For a list of changed properties in each API version, see change log.
Resource format
To create a Microsoft.SecurityInsights/metadata resource, add the following Bicep to your template.
resource symbolicname 'Microsoft.SecurityInsights/metadata@2022-08-01-preview' = {
name: 'string'
scope: resourceSymbolicName
etag: 'string'
properties: {
author: {
email: 'string'
link: 'string'
name: 'string'
}
categories: {
domains: [
'string'
]
verticals: [
'string'
]
}
contentId: 'string'
contentSchemaVersion: 'string'
customVersion: 'string'
dependencies: {
contentId: 'string'
criteria: [
{
kind: 'string'
name: 'string'
operator: 'string'
version: 'string'
}
firstPublishDate: 'string'
icon: 'string'
kind: 'string'
lastPublishDate: 'string'
parentId: 'string'
previewImages: [
'string'
]
previewImagesDark: [
'string'
]
providers: [
'string'
]
source: {
kind: 'string'
name: 'string'
sourceId: 'string'
}
support: {
email: 'string'
link: 'string'
name: 'string'
tier: 'string'
}
threatAnalysisTactics: [
'string'
]
threatAnalysisTechniques: [
'string'
]
version: 'string'
}
}
Property values
metadata
Name | Description | Value |
---|---|---|
name | The resource name | string (required) |
scope | Use when creating an extension resource at a scope that is different than the deployment scope. | Target resource For Bicep, set this property to the symbolic name of the resource to apply the extension resource. |
etag | Etag of the azure resource | string |
properties | Metadata properties | MetadataProperties |
MetadataProperties
Name | Description | Value |
---|---|---|
author | The creator of the content item. | MetadataAuthor |
categories | Categories for the solution content item | MetadataCategories |
contentId | Static ID for the content. Used to identify dependencies and content from solutions or community. Hard-coded/static for out of the box content and solutions. Dynamic for user-created. This is the resource name | string |
contentSchemaVersion | Schema version of the content. Can be used to distinguish between different flow based on the schema version | string |
customVersion | The custom version of the content. A optional free text | string |
dependencies | Dependencies for the content item, what other content items it requires to work. Can describe more complex dependencies using a recursive/nested structure.
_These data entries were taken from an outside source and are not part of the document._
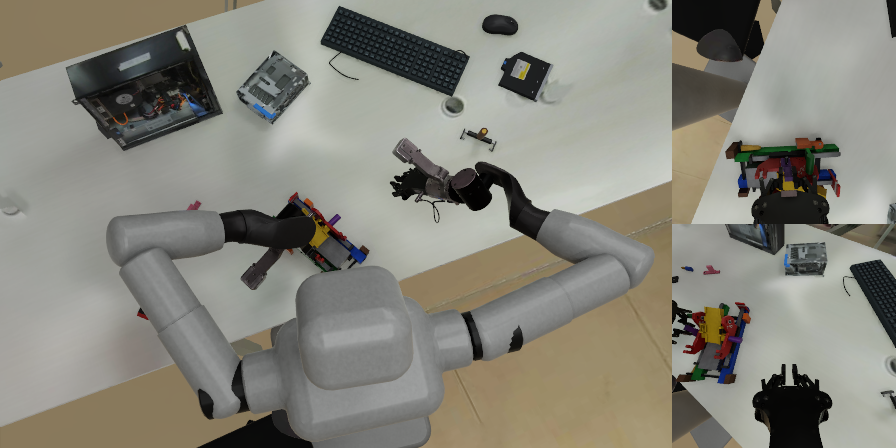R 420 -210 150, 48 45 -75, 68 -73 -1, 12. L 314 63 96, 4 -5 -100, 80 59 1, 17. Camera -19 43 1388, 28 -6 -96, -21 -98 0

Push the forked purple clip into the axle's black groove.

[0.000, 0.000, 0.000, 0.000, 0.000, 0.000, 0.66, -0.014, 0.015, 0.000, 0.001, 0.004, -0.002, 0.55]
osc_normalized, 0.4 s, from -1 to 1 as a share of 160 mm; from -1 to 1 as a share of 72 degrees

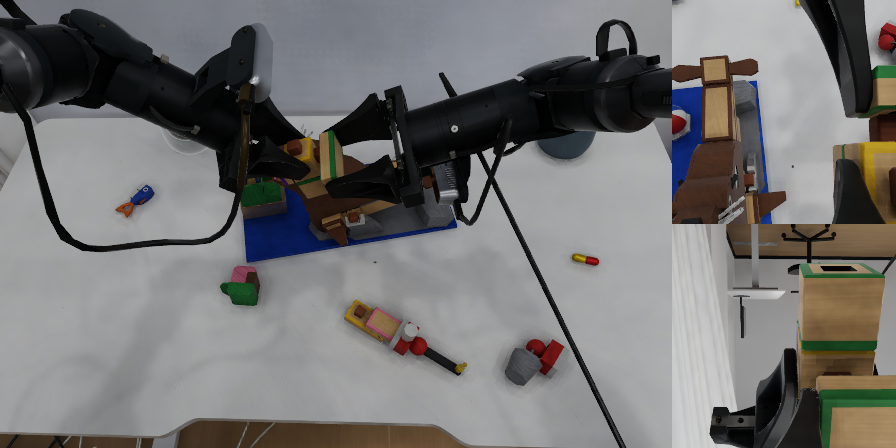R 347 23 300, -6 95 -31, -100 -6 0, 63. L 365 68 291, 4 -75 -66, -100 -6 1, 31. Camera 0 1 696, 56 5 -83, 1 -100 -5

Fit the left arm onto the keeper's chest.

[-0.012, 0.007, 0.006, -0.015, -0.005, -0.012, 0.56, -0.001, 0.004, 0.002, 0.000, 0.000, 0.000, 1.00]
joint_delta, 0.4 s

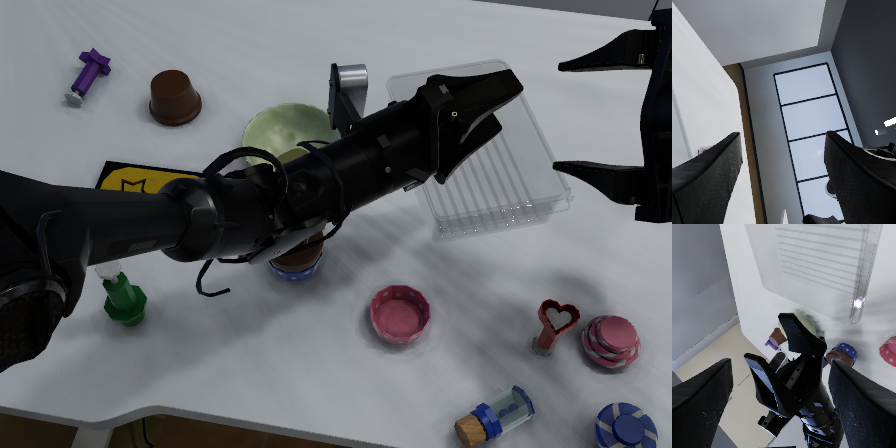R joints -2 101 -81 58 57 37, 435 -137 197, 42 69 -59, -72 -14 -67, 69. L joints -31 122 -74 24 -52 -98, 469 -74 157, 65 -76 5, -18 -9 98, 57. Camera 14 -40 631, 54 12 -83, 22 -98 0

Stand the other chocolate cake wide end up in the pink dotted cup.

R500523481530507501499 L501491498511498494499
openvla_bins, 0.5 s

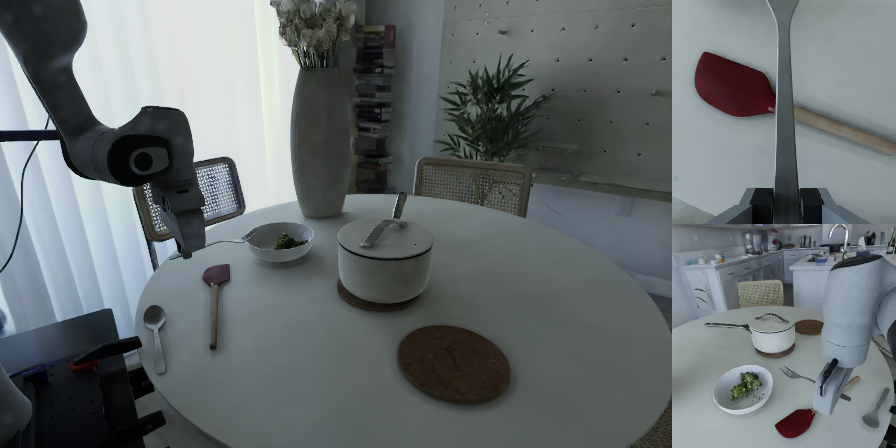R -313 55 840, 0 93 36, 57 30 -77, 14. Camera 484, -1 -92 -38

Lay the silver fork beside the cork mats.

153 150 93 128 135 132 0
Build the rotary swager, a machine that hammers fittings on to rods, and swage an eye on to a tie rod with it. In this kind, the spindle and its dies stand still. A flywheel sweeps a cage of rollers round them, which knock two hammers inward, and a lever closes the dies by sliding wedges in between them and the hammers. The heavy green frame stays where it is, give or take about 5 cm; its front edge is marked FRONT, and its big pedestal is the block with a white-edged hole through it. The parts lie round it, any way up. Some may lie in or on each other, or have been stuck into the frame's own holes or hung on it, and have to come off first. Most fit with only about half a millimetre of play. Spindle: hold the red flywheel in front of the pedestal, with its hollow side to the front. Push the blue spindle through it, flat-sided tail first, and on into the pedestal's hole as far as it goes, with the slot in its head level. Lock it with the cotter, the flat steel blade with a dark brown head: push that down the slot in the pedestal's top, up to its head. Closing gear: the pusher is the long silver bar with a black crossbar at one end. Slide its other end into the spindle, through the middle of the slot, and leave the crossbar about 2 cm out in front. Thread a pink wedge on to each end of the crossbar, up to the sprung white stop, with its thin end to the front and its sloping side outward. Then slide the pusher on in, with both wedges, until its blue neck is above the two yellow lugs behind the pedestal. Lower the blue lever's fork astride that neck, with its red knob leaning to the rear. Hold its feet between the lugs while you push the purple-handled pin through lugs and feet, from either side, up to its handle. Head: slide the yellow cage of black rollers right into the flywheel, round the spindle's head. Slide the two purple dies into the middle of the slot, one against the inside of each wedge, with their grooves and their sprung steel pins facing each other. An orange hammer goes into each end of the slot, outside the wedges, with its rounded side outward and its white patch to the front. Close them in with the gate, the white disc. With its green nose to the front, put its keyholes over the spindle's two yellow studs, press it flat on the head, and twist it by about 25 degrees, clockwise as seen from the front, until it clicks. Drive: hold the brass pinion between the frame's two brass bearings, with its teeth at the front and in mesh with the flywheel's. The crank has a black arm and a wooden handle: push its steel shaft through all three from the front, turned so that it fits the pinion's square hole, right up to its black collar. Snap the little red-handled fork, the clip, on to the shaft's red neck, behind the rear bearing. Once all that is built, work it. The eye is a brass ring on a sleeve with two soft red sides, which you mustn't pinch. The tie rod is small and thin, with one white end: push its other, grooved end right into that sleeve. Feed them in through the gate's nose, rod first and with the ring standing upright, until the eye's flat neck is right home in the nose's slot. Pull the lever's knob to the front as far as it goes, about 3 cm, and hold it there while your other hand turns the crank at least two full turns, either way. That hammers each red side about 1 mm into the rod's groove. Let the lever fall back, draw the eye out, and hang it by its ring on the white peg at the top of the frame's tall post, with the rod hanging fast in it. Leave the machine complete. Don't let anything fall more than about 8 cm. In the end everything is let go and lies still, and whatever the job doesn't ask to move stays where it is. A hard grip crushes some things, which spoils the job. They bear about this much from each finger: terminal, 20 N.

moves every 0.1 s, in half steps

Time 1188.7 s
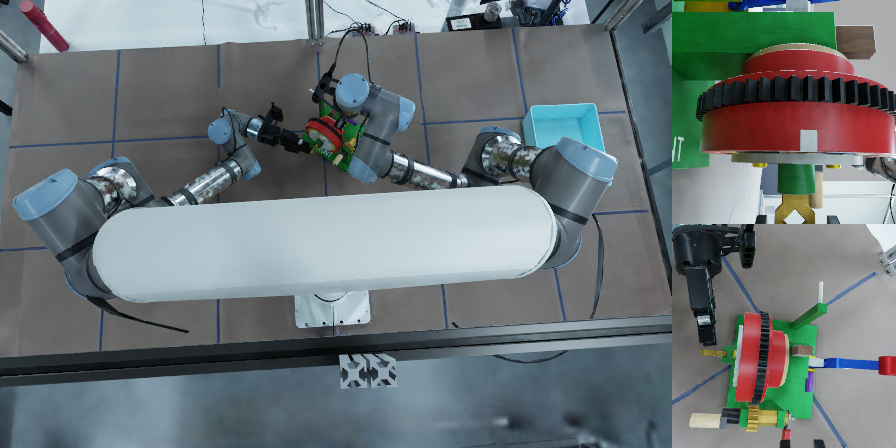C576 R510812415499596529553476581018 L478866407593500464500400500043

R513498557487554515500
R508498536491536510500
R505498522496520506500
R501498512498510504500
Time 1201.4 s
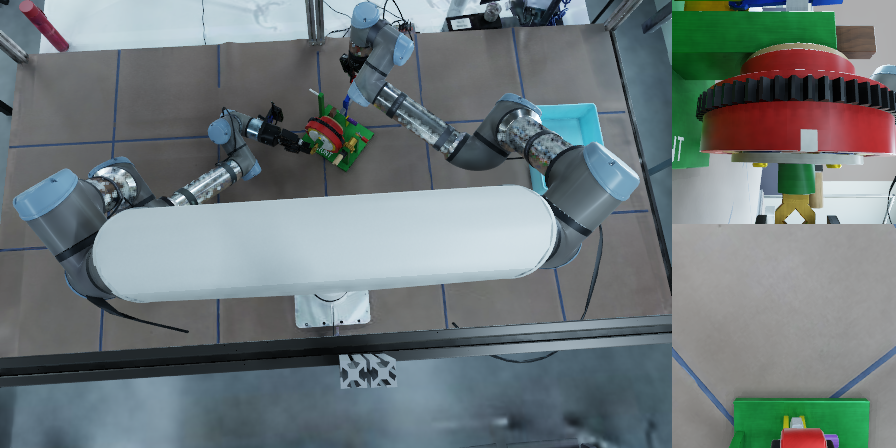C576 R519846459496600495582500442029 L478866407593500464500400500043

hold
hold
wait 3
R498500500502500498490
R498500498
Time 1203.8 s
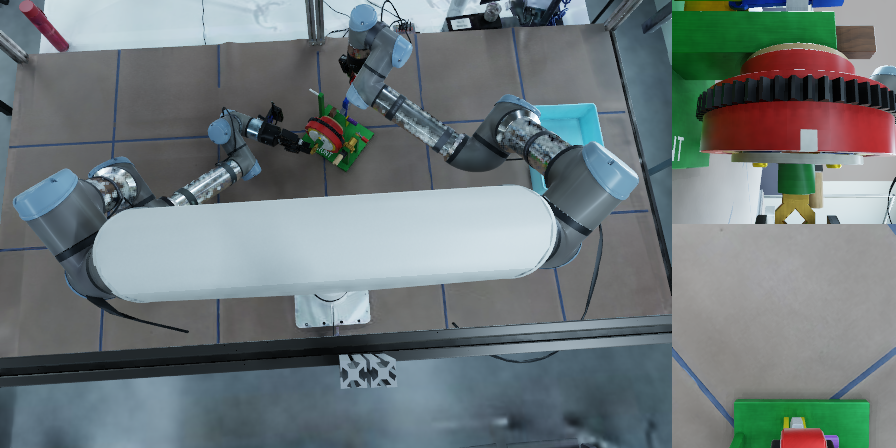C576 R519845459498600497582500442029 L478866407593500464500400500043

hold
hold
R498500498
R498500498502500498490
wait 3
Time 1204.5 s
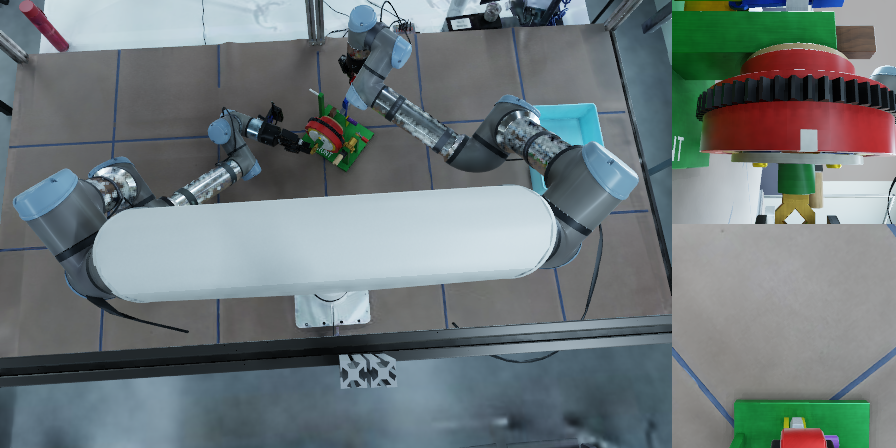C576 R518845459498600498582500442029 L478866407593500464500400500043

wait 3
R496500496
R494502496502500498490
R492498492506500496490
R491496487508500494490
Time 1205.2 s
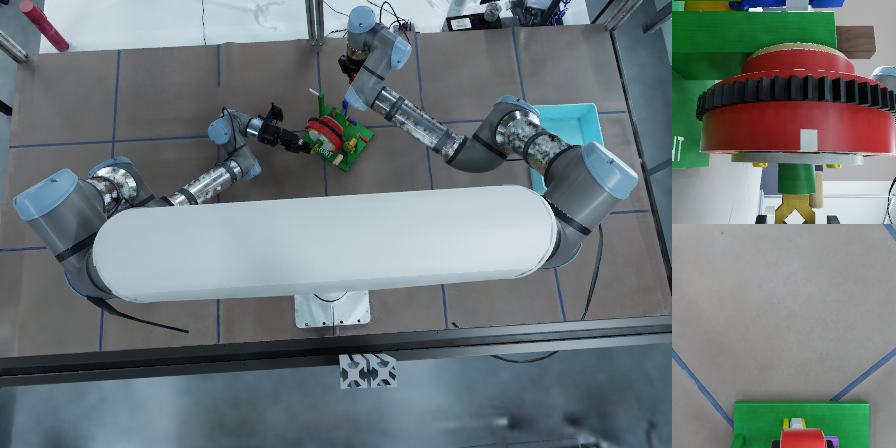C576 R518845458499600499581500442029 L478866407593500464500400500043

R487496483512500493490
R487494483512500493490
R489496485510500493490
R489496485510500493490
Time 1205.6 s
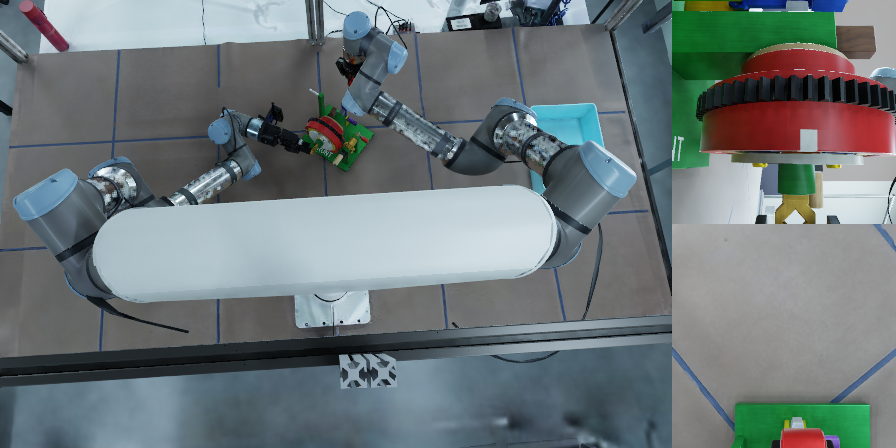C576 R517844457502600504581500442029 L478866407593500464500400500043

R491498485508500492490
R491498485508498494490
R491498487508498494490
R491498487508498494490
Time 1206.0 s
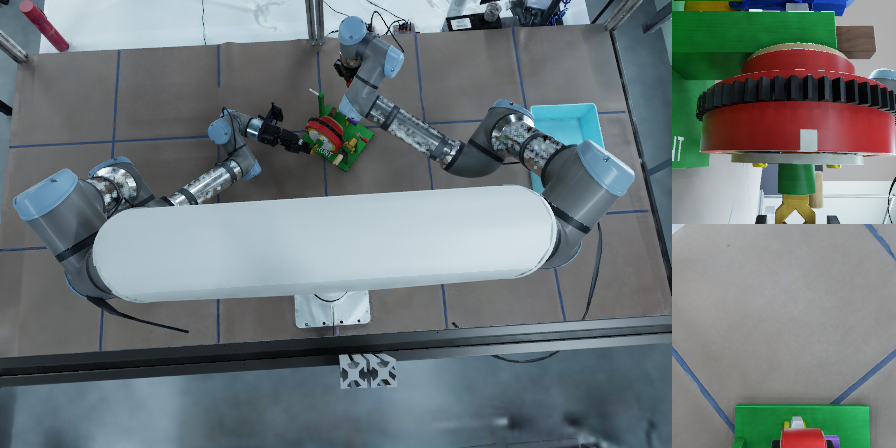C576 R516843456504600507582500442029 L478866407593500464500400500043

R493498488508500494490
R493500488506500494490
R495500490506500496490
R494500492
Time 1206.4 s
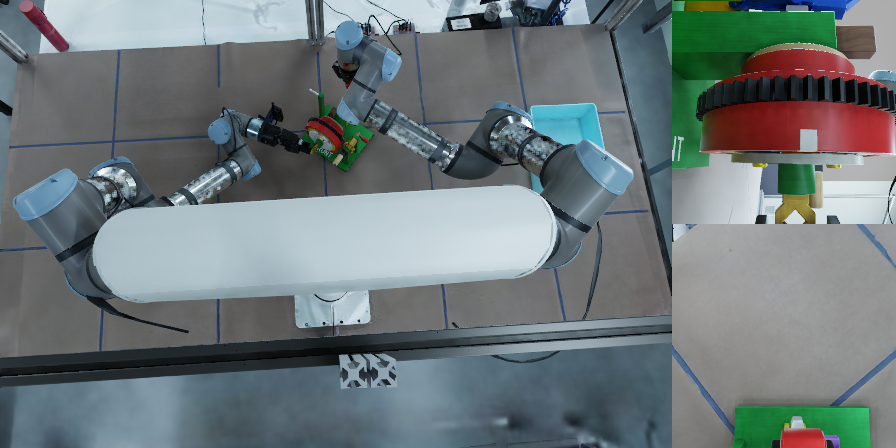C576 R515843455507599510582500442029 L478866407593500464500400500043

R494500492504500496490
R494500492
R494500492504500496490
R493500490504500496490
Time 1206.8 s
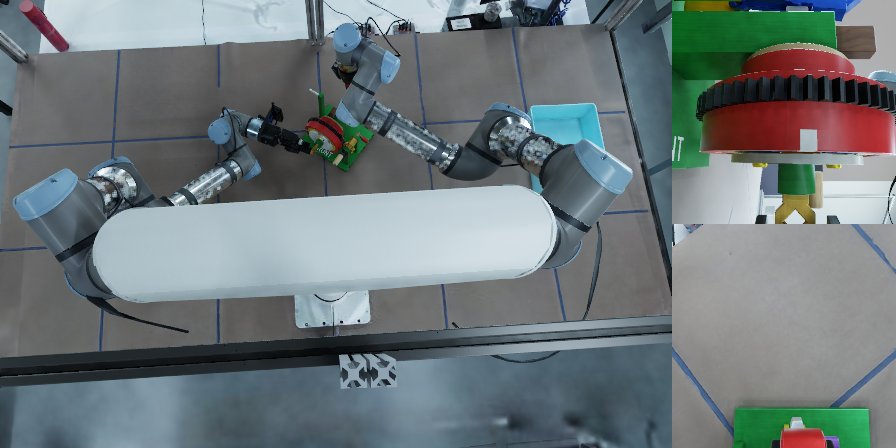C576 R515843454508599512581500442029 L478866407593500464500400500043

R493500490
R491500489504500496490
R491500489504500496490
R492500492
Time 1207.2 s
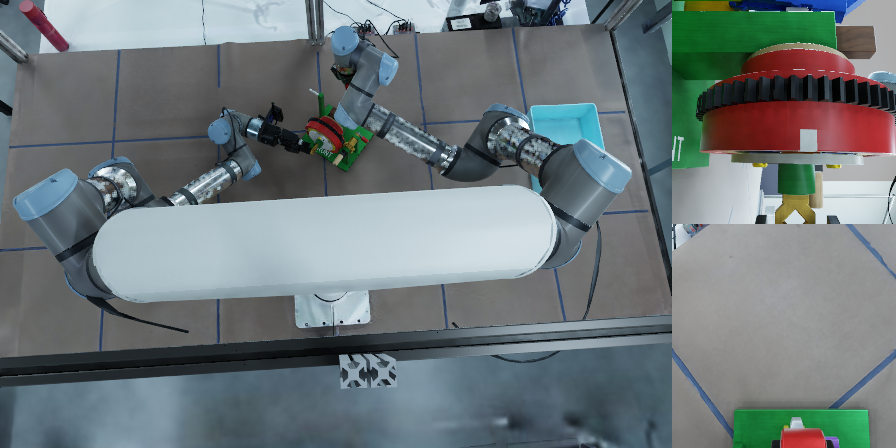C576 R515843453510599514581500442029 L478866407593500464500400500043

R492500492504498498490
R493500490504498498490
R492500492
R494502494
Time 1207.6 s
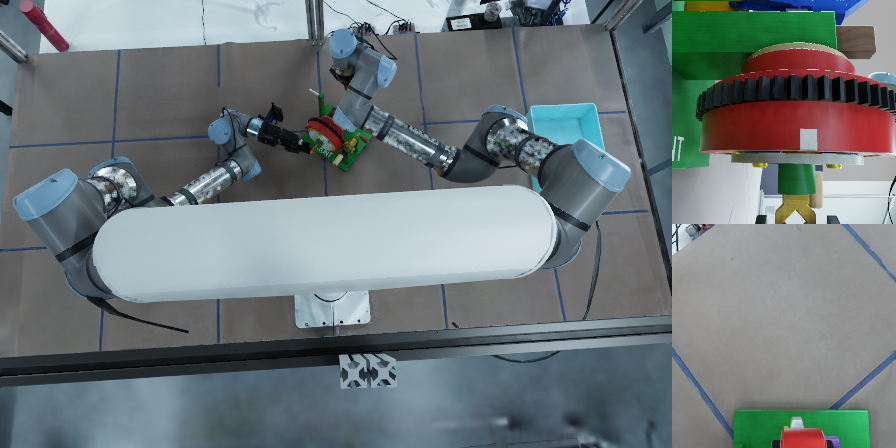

For a single dependency an id/kind/version can be supplied or operator/criteria for complex formats. | MetadataDependencies |
firstPublishDate | first publish date solution content item | string |
icon | the icon identifier. this id can later be fetched from the solution template | string |
kind | The kind of content the metadata is for. | 'AnalyticsRule' 'AnalyticsRuleTemplate' 'AutomationRule' 'AzureFunction' 'DataConnector' 'DataType' 'HuntingQuery' 'InvestigationQuery' 'LogicAppsCustomConnector' 'Parser' 'Playbook' 'PlaybookTemplate' 'Solution' 'Watchlist' 'WatchlistTemplate' 'Workbook' 'WorkbookTemplate' (required) |
lastPublishDate | last publish date for the solution content item | string |
parentId | Full parent resource ID of the content item the metadata is for. This is the full resource ID including the scope (subscription and resource group) | string (required) |
previewImages | preview image file names. These will be taken from the solution artifacts | string[] |
previewImagesDark | preview image file names. These will be taken from the solution artifacts. used for dark theme support | string[] |
providers | Providers for the solution content item | string[] |
source | Source of the content. This is where/how it was created. | MetadataSource |
support | Support information for the metadata - type, name, contact information | MetadataSupport |
threatAnalysisTactics | the tactics the resource covers | string[] |
threatAnalysisTechniques | the techniques the resource covers, these have to be aligned with the tactics being used | string[] |
version | Version of the content. Default and recommended format is numeric (e.g. 1, 1.0, 1.0.0, 1.0.0.0), following ARM template best practices. Can also be any string, but then we cannot guarantee any version checks | string |
MetadataAuthor
Name | Description | Value |
---|---|---|
Email of author contact | string | |
link | Link for author/vendor page | string |
name | Name of the author. Company or person. | string |
MetadataCategories
Name | Description | Value |
---|---|---|
domains | domain for the solution content item | string[] |
verticals | Industry verticals for the solution content item | string[] |
MetadataDependencies
Name | Description | Value |
---|---|---|
contentId | Id of the content item we depend on | string |
criteria | This is the list of dependencies we must fulfill, according to the AND/OR operator | MetadataDependencies[] |
kind | Type of the content item we depend on | 'AnalyticsRule' 'AnalyticsRuleTemplate' 'AutomationRule' 'AzureFunction' 'DataConnector' 'DataType' 'HuntingQuery' 'InvestigationQuery' 'LogicAppsCustomConnector' 'Parser' 'Playbook' 'PlaybookTemplate' 'Solution' 'Watchlist' 'WatchlistTemplate' 'Workbook' 'WorkbookTemplate' |
name | Name of the content item | string |
operator | Operator used for list of dependencies in criteria array. | 'AND' 'OR' |
version | Version of the the content item we depend on. Can be blank, * or missing to indicate any version fulfills the dependency. If version does not match our defined numeric format then an exact match is required. | string |
MetadataSource
Name | Description | Value |
---|---|---|
kind | Source type of the content | 'Community' 'LocalWorkspace' 'Solution' 'SourceRepository' (required) |
name | Name of the content source. The repo name, solution name, LA workspace name etc. | string |
sourceId | ID of the content source. The solution ID, workspace ID, etc | string |
MetadataSupport
Name | Description | Value |
---|---|---|
Email of support contact | string | |
link | Link for support help, like to support page to open a ticket etc. | string |
name | Name of the support contact. Company or person. | string |
tier | Type of support for content item | 'Community' 'Microsoft' 'Partner' (required) |
ARM template resource definition
The metadata resource type is an extension resource, which means you can apply it to another resource.
Use the scope
property on this resource to set the scope for this resource. See Set scope on extension resources in ARM templates.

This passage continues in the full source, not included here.